Fractional length changes, or fascicle strains
(
Lseg/L0), were calculated
based on segment length changes measured between the crystals
(Lseg) relative to their resting length
(L0), measured when the birds stood quietly at rest on the
perch.
To confirm that the fascicle strains measured during the course of this
investigation were representative of particular regions of the muscle, we
assessed the repeatability of our measurements by also collecting a second set
of SONO measurements from adjacent sites of the anterior and mid SB regions of
pigeon 5. In this bird, measurements were first recorded from the Ant SB, Mid
SB, Post SB, and the TB regions, after which the crystals in the Ant SB and
Mid SB regions were re-implanted 5 mm rostrally (toward the furcula)

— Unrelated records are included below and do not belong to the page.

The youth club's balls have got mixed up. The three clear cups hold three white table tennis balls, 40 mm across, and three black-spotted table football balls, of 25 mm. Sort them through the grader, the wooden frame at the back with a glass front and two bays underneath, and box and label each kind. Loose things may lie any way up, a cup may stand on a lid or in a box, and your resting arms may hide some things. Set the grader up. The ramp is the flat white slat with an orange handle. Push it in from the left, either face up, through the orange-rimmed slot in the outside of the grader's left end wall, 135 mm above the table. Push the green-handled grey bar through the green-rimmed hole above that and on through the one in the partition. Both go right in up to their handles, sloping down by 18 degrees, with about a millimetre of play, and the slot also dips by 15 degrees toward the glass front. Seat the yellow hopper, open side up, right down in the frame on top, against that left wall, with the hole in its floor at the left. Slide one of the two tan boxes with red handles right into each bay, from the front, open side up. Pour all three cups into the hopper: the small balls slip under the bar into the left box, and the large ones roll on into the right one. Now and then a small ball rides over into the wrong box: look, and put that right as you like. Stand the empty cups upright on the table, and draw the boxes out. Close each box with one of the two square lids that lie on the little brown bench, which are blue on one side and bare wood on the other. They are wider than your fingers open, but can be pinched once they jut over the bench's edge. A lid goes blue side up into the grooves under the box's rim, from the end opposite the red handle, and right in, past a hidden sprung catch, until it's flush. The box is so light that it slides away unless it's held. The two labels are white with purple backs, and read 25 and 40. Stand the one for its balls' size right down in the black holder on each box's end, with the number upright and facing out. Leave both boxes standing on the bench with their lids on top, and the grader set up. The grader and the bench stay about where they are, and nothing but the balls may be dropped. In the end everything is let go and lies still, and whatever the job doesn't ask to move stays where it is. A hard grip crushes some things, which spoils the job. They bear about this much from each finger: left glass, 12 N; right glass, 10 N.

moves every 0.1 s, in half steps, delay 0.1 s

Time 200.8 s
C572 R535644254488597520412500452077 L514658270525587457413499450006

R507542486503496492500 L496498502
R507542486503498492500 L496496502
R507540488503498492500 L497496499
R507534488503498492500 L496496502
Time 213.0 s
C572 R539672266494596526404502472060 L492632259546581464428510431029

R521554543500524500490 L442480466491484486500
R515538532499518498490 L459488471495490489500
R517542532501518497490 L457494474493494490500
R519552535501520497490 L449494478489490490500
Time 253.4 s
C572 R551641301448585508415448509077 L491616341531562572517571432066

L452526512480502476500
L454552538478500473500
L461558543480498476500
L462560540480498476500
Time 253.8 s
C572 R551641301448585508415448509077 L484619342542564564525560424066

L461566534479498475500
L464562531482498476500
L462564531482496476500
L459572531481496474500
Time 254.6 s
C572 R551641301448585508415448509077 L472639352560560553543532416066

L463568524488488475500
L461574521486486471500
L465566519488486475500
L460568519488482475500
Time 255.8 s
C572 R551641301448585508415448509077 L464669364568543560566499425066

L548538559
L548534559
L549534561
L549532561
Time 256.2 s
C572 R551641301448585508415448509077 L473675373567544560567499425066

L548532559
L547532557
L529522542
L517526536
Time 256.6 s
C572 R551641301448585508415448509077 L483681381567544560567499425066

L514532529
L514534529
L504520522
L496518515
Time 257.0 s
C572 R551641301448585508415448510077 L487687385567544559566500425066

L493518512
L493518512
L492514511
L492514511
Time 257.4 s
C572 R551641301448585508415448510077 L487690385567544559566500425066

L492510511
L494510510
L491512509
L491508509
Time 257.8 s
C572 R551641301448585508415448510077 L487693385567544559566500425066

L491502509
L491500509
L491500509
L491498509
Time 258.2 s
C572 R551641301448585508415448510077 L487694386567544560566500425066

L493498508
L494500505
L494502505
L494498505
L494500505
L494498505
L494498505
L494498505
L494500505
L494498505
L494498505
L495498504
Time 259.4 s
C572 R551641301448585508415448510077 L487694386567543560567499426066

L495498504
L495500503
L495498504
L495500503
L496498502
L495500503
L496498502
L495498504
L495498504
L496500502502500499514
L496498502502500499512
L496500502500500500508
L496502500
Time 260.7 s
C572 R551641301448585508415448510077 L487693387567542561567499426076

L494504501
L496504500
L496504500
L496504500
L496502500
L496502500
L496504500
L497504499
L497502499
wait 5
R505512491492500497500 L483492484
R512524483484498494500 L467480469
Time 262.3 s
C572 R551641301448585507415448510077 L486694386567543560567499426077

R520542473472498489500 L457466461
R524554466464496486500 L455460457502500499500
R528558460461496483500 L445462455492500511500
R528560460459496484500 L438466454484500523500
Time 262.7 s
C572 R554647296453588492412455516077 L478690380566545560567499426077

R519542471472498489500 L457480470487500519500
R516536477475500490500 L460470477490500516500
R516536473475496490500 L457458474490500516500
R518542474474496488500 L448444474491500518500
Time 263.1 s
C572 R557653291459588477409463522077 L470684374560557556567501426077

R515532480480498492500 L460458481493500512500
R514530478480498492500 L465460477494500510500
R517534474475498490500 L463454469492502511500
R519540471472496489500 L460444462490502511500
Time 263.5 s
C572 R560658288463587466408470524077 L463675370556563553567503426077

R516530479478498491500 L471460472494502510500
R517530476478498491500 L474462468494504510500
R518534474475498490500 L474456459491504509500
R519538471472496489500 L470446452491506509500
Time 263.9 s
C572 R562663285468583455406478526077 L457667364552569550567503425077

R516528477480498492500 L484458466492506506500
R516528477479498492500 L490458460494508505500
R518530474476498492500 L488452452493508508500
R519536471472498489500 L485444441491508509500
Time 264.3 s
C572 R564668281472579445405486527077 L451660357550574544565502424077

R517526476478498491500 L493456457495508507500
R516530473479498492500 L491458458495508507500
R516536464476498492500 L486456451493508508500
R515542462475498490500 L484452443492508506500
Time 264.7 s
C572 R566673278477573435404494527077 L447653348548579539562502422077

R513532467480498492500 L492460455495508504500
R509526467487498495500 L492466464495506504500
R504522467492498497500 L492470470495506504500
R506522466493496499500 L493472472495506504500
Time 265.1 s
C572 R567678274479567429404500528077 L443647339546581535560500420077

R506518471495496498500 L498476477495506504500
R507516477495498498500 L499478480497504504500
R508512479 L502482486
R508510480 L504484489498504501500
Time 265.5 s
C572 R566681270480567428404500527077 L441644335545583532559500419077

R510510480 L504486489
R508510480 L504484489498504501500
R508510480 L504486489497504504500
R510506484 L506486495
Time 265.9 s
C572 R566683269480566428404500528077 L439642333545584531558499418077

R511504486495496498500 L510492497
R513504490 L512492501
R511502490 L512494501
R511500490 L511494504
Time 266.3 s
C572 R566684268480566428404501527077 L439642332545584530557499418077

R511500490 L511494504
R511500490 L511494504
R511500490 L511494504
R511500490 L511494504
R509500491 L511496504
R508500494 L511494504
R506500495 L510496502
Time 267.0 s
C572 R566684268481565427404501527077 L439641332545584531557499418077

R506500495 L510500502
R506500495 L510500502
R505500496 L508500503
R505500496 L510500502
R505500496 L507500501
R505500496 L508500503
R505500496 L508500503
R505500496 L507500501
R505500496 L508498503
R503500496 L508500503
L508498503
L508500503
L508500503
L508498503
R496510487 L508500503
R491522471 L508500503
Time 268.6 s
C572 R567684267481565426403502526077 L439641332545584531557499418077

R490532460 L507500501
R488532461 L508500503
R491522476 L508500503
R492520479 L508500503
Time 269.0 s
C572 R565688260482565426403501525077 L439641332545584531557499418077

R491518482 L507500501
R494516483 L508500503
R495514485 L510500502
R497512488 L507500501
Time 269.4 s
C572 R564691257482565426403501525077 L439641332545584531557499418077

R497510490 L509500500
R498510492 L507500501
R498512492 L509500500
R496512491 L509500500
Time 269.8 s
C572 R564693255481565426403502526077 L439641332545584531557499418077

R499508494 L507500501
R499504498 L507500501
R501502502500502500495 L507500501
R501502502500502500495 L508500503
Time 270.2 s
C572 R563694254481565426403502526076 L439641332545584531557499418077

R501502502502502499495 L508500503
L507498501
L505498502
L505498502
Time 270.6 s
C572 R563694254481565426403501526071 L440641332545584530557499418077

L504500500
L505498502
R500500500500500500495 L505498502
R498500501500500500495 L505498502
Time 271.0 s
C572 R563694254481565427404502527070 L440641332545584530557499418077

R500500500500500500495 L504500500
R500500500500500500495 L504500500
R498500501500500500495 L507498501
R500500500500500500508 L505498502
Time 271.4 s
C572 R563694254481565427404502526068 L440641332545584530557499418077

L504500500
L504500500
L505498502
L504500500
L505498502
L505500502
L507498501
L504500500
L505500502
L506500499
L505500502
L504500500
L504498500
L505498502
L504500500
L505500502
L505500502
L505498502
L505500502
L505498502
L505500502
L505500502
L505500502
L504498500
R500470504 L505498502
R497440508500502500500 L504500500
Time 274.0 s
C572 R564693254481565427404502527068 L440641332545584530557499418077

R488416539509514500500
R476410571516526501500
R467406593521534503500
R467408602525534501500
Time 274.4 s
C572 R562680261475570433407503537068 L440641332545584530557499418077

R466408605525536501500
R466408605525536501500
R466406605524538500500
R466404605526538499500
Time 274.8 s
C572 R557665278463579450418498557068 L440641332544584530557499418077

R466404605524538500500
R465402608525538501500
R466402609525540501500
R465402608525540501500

relative to their original positions. Following a second 24 h recovery period,
experimental recordings were again made for the same flight conditions to
compare the adjacent sets of strain measurements obtained at the Ant SB and
Mid SB sites.
Statistical analysis
Two-factor analysis of variance (ANOVA) was used to test for differences in
regional strain measurements, for strain differences between in-series
fascicle strain measurements at the Ant SB and Mid SB sites. The factors
considered in the ANOVA analyses were the bird and the fascicle location; we
report F and P values for the location factor. Data were
considered independent at the trial level, values for a particular trial were
determined by computing the mean for all wingbeats in that trial. Results were
considered significant at P<0.05. All computations were performed
using the MATLAB R14 Statistics Toolbox (The MathWorks, Natick, MA, USA).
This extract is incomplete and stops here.